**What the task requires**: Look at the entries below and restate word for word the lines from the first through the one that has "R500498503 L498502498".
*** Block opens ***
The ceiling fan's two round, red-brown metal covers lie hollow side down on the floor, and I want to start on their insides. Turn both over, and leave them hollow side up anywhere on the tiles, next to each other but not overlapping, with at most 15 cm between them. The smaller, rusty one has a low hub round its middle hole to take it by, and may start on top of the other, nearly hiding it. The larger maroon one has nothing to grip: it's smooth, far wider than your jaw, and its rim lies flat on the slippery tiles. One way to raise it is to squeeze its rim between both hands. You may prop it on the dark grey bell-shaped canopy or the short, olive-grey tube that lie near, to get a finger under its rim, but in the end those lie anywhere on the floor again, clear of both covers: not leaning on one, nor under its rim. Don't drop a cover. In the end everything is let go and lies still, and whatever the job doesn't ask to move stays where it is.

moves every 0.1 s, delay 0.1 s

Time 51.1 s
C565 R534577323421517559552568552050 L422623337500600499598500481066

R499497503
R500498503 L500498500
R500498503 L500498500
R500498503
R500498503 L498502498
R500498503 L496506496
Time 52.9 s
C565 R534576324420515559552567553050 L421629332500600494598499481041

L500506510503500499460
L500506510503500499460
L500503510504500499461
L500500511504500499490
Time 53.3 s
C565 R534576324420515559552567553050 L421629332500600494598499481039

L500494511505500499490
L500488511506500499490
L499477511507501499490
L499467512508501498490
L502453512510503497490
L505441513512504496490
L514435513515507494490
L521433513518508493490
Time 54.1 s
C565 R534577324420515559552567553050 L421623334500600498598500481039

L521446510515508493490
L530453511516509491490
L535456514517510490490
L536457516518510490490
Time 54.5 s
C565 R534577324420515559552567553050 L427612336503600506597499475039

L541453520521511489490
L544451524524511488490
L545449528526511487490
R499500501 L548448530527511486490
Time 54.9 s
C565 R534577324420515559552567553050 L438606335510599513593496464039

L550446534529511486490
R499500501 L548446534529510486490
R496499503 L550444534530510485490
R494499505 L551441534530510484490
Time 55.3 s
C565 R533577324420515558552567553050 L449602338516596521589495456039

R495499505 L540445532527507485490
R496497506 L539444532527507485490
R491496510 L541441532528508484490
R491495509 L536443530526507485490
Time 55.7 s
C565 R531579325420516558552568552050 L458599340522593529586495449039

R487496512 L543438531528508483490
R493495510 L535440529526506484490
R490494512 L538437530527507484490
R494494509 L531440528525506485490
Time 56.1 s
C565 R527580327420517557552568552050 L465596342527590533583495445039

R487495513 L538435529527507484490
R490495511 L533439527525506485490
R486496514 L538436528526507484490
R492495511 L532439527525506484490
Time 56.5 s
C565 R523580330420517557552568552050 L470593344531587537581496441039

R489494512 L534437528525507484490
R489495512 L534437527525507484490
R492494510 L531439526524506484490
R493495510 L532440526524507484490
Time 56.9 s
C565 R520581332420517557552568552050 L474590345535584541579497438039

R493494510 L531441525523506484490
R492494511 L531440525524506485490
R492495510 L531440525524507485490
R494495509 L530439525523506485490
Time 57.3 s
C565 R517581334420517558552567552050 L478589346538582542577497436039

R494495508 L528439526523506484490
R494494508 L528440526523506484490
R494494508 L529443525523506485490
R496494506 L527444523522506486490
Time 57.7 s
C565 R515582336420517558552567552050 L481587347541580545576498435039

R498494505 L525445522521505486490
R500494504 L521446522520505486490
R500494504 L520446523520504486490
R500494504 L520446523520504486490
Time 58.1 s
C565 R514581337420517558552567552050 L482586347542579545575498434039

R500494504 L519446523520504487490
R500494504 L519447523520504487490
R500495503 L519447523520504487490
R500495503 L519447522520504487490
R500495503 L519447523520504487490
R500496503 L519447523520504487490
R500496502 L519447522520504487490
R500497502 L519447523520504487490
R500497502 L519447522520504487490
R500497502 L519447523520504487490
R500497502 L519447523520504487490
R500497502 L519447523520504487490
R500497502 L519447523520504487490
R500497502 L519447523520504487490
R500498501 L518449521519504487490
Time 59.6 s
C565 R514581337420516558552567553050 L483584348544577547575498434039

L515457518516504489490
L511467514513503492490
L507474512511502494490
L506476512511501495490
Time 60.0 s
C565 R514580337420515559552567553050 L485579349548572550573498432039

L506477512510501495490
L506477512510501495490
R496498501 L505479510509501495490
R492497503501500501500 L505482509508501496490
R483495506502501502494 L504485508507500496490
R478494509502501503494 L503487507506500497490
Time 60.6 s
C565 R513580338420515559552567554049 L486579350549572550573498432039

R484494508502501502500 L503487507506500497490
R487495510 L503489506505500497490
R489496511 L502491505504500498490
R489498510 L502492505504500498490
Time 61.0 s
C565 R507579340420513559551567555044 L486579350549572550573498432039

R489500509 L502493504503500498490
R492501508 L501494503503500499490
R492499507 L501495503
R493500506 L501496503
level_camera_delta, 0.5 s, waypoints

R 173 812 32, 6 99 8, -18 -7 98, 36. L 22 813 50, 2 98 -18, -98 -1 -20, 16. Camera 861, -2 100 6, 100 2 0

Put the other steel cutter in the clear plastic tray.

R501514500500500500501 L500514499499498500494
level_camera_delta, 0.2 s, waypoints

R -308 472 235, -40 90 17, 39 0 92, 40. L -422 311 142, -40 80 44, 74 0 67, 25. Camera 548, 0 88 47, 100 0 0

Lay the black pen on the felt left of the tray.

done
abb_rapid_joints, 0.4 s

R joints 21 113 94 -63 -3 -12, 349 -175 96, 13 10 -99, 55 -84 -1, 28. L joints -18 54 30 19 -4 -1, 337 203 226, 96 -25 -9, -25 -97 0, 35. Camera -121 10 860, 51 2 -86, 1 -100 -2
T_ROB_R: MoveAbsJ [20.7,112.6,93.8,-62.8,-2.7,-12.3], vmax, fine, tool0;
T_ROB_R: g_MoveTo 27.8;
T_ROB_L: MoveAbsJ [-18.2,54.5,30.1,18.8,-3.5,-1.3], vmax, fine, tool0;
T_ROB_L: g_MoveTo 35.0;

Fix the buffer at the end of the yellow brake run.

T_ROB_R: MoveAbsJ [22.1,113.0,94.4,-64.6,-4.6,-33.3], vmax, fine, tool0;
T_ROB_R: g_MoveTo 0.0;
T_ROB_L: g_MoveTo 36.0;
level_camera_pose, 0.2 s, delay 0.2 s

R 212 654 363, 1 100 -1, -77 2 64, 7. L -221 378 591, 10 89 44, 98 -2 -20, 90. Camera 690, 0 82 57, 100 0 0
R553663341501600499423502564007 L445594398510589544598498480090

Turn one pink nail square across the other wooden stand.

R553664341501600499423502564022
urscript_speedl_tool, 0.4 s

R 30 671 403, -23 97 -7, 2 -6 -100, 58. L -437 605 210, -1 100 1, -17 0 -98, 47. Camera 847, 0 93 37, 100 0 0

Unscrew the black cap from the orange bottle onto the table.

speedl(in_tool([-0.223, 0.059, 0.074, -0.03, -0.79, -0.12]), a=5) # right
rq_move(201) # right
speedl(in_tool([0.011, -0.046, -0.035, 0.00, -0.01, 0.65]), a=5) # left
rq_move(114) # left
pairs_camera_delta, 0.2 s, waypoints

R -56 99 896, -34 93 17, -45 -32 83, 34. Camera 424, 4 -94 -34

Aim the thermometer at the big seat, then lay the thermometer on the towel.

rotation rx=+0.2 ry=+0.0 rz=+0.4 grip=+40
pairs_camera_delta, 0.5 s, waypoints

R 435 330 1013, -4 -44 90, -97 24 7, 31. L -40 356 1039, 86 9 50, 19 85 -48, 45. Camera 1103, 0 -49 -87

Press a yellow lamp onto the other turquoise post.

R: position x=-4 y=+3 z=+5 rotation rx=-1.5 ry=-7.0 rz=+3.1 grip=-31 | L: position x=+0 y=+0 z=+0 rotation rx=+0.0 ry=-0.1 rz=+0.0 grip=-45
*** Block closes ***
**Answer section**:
The ceiling fan's two round, red-brown metal covers lie hollow side down on the floor, and I want to start on their insides. Turn both over, and leave them hollow side up anywhere on the tiles, next to each other but not overlapping, with at most 15 cm between them. The smaller, rusty one has a low hub round its middle hole to take it by, and may start on top of the other, nearly hiding it. The larger maroon one has nothing to grip: it's smooth, far wider than your jaw, and its rim lies flat on the slippery tiles. One way to raise it is to squeeze its rim between both hands. You may prop it on the dark grey bell-shaped canopy or the short, olive-grey tube that lie near, to get a finger under its rim, but in the end those lie anywhere on the floor again, clear of both covers: not leaning on one, nor under its rim. Don't drop a cover. In the end everything is let go and lies still, and whatever the job doesn't ask to move stays where it is.

moves every 0.1 s, delay 0.1 s

Time 51.1 s
C565 R534577323421517559552568552050 L422623337500600499598500481066

R499497503
R500498503 L500498500
R500498503 L500498500
R500498503
R500498503 L498502498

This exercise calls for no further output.